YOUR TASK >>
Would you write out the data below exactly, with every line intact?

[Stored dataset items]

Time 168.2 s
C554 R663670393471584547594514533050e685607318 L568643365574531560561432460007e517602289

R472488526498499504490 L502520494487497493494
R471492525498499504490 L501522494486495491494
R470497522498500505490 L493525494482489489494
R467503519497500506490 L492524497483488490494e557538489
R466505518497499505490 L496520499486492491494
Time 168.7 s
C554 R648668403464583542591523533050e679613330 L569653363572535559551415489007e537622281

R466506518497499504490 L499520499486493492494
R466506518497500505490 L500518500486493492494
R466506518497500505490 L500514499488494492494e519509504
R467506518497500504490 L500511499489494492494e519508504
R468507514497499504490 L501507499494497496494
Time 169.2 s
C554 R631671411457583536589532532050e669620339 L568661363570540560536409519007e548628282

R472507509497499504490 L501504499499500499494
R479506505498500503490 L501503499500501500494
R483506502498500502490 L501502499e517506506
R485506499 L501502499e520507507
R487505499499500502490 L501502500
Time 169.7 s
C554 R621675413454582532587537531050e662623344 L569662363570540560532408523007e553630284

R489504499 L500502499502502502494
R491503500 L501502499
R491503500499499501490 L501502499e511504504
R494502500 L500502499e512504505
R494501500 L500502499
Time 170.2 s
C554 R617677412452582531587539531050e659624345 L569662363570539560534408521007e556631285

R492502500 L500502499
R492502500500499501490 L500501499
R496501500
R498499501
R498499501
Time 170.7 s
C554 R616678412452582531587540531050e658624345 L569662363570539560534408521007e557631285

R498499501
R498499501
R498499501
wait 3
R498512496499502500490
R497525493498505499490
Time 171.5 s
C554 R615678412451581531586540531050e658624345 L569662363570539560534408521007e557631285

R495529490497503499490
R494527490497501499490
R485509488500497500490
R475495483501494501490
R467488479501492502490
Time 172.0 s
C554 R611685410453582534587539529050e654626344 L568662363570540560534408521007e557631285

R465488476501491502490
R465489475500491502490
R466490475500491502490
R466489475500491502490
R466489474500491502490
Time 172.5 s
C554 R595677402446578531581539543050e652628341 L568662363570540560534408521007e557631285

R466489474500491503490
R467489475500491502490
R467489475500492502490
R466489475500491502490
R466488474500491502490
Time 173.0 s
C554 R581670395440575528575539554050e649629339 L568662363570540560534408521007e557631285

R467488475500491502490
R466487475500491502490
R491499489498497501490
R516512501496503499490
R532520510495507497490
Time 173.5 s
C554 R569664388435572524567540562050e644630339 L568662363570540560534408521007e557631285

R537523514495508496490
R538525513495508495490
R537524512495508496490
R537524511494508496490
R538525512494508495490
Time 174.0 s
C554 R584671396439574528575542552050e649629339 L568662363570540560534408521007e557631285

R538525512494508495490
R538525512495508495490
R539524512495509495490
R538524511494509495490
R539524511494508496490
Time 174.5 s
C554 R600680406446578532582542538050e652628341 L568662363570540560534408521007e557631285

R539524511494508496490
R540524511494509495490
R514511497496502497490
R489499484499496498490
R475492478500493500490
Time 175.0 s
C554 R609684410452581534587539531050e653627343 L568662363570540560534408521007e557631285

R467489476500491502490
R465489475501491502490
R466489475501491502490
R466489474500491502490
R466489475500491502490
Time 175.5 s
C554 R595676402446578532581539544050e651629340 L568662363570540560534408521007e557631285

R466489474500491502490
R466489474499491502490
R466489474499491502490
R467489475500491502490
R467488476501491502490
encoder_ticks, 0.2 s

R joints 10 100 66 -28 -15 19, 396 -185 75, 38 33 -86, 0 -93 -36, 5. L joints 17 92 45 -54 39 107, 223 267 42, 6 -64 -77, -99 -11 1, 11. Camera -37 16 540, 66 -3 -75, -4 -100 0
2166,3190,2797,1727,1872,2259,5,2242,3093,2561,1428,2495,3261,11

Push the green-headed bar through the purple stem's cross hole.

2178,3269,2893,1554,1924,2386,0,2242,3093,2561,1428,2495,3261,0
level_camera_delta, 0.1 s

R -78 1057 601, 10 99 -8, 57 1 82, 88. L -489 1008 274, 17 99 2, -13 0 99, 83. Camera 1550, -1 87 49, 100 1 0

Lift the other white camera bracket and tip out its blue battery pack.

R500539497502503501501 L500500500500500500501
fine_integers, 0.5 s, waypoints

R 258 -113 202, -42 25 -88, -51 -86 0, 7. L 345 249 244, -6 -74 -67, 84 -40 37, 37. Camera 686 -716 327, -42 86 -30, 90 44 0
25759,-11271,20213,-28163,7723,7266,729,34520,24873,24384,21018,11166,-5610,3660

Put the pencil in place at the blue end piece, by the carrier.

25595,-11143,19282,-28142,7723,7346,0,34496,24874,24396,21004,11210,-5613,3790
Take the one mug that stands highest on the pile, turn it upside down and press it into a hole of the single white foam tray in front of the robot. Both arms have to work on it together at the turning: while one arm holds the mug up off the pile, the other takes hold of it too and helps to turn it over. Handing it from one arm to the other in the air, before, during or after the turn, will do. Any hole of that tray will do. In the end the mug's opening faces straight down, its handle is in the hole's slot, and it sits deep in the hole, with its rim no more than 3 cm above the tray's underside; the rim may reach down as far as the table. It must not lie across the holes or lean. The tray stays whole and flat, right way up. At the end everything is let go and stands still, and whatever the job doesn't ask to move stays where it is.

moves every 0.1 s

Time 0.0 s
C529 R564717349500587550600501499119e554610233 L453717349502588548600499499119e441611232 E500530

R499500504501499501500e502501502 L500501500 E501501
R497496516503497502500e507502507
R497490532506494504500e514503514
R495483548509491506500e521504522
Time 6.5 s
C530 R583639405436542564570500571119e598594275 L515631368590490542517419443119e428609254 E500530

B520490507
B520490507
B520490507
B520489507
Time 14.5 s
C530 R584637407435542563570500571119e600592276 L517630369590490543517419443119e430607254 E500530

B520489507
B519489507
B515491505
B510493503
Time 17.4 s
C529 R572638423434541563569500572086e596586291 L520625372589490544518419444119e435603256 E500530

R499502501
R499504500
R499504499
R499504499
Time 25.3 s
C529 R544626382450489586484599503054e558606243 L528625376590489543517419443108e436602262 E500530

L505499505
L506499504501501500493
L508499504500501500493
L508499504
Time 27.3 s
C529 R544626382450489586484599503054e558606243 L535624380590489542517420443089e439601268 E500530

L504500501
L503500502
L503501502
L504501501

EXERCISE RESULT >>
Time 168.2 s
C554 R663670393471584547594514533050e685607318 L568643365574531560561432460007e517602289

R472488526498499504490 L502520494487497493494
R471492525498499504490 L501522494486495491494
R470497522498500505490 L493525494482489489494
R467503519497500506490 L492524497483488490494e557538489
R466505518497499505490 L496520499486492491494
Time 168.7 s
C554 R648668403464583542591523533050e679613330 L569653363572535559551415489007e537622281

R466506518497499504490 L499520499486493492494
R466506518497500505490 L500518500486493492494
R466506518497500505490 L500514499488494492494e519509504
R467506518497500504490 L500511499489494492494e519508504
R468507514497499504490 L501507499494497496494
Time 169.2 s
C554 R631671411457583536589532532050e669620339 L568661363570540560536409519007e548628282

R472507509497499504490 L501504499499500499494
R479506505498500503490 L501503499500501500494
R483506502498500502490 L501502499e517506506
R485506499 L501502499e520507507
R487505499499500502490 L501502500
Time 169.7 s
C554 R621675413454582532587537531050e662623344 L569662363570540560532408523007e553630284

R489504499 L500502499502502502494
R491503500 L501502499
R491503500499499501490 L501502499e511504504
R494502500 L500502499e512504505
R494501500 L500502499
Time 170.2 s
C554 R617677412452582531587539531050e659624345 L569662363570539560534408521007e556631285

R492502500 L500502499
R492502500500499501490 L500501499
R496501500
R498499501
R498499501
Time 170.7 s
C554 R616678412452582531587540531050e658624345 L569662363570539560534408521007e557631285

R498499501
R498499501
R498499501
wait 3
R498512496499502500490
R497525493498505499490
Time 171.5 s
C554 R615678412451581531586540531050e658624345 L569662363570539560534408521007e557631285

R495529490497503499490
R494527490497501499490
R485509488500497500490
R475495483501494501490
R467488479501492502490
Time 172.0 s
C554 R611685410453582534587539529050e654626344 L568662363570540560534408521007e557631285

R465488476501491502490
R465489475500491502490
R466490475500491502490
R466489475500491502490
R466489474500491502490
Time 172.5 s
C554 R595677402446578531581539543050e652628341 L568662363570540560534408521007e557631285

R466489474500491503490
R467489475500491502490
R467489475500492502490
R466489475500491502490
R466488474500491502490
Time 173.0 s
C554 R581670395440575528575539554050e649629339 L568662363570540560534408521007e557631285

R467488475500491502490
R466487475500491502490
R491499489498497501490
R516512501496503499490
R532520510495507497490
Time 173.5 s
C554 R569664388435572524567540562050e644630339 L568662363570540560534408521007e557631285

R537523514495508496490
R538525513495508495490
R537524512495508496490
R537524511494508496490
R538525512494508495490
Time 174.0 s
C554 R584671396439574528575542552050e649629339 L568662363570540560534408521007e557631285

R538525512494508495490
R538525512495508495490
R539524512495509495490
R538524511494509495490
R539524511494508496490
Time 174.5 s
C554 R600680406446578532582542538050e652628341 L568662363570540560534408521007e557631285

R539524511494508496490
R540524511494509495490
R514511497496502497490
R489499484499496498490
R475492478500493500490
Time 175.0 s
C554 R609684410452581534587539531050e653627343 L568662363570540560534408521007e557631285

R467489476500491502490
R465489475501491502490
R466489475501491502490
R466489474500491502490
R466489475500491502490
Time 175.5 s
C554 R595676402446578532581539544050e651629340 L568662363570540560534408521007e557631285

R466489474500491502490
R466489474499491502490
R466489474499491502490
R467489475500491502490
R467488476501491502490
encoder_ticks, 0.2 s

R joints 10 100 66 -28 -15 19, 396 -185 75, 38 33 -86, 0 -93 -36, 5. L joints 17 92 45 -54 39 107, 223 267 42, 6 -64 -77, -99 -11 1, 11. Camera -37 16 540, 66 -3 -75, -4 -100 0
2166,3190,2797,1727,1872,2259,5,2242,3093,2561,1428,2495,3261,11

Push the green-headed bar through the purple stem's cross hole.

2178,3269,2893,1554,1924,2386,0,2242,3093,2561,1428,2495,3261,0
level_camera_delta, 0.1 s

R -78 1057 601, 10 99 -8, 57 1 82, 88. L -489 1008 274, 17 99 2, -13 0 99, 83. Camera 1550, -1 87 49, 100 1 0

Lift the other white camera bracket and tip out its blue battery pack.

R500539497502503501501 L500500500500500500501
fine_integers, 0.5 s, waypoints

R 258 -113 202, -42 25 -88, -51 -86 0, 7. L 345 249 244, -6 -74 -67, 84 -40 37, 37. Camera 686 -716 327, -42 86 -30, 90 44 0
25759,-11271,20213,-28163,7723,7266,729,34520,24873,24384,21018,11166,-5610,3660

Put the pencil in place at the blue end piece, by the carrier.

25595,-11143,19282,-28142,7723,7346,0,34496,24874,24396,21004,11210,-5613,3790
Take the one mug that stands highest on the pile, turn it upside down and press it into a hole of the single white foam tray in front of the robot. Both arms have to work on it together at the turning: while one arm holds the mug up off the pile, the other takes hold of it too and helps to turn it over. Handing it from one arm to the other in the air, before, during or after the turn, will do. Any hole of that tray will do. In the end the mug's opening faces straight down, its handle is in the hole's slot, and it sits deep in the hole, with its rim no more than 3 cm above the tray's underside; the rim may reach down as far as the table. It must not lie across the holes or lean. The tray stays whole and flat, right way up. At the end everything is let go and stands still, and whatever the job doesn't ask to move stays where it is.

moves every 0.1 s

Time 0.0 s
C529 R564717349500587550600501499119e554610233 L453717349502588548600499499119e441611232 E500530

R499500504501499501500e502501502 L500501500 E501501
R497496516503497502500e507502507
R497490532506494504500e514503514
R495483548509491506500e521504522
Time 6.5 s
C530 R583639405436542564570500571119e598594275 L515631368590490542517419443119e428609254 E500530

B520490507
B520490507
B520490507
B520489507
Time 14.5 s
C530 R584637407435542563570500571119e600592276 L517630369590490543517419443119e430607254 E500530

B520489507
B519489507
B515491505
B510493503
Time 17.4 s
C529 R572638423434541563569500572086e596586291 L520625372589490544518419444119e435603256 E500530

R499502501
R499504500
R499504499
R499504499
Time 25.3 s
C529 R544626382450489586484599503054e558606243 L528625376590489543517419443108e436602262 E500530

L505499505
L506499504501501500493
L508499504500501500493
L508499504
Time 27.3 s
C529 R544626382450489586484599503054e558606243 L535624380590489542517420443089e439601268 E500530

L504500501
L503500502
L503501502
L504501501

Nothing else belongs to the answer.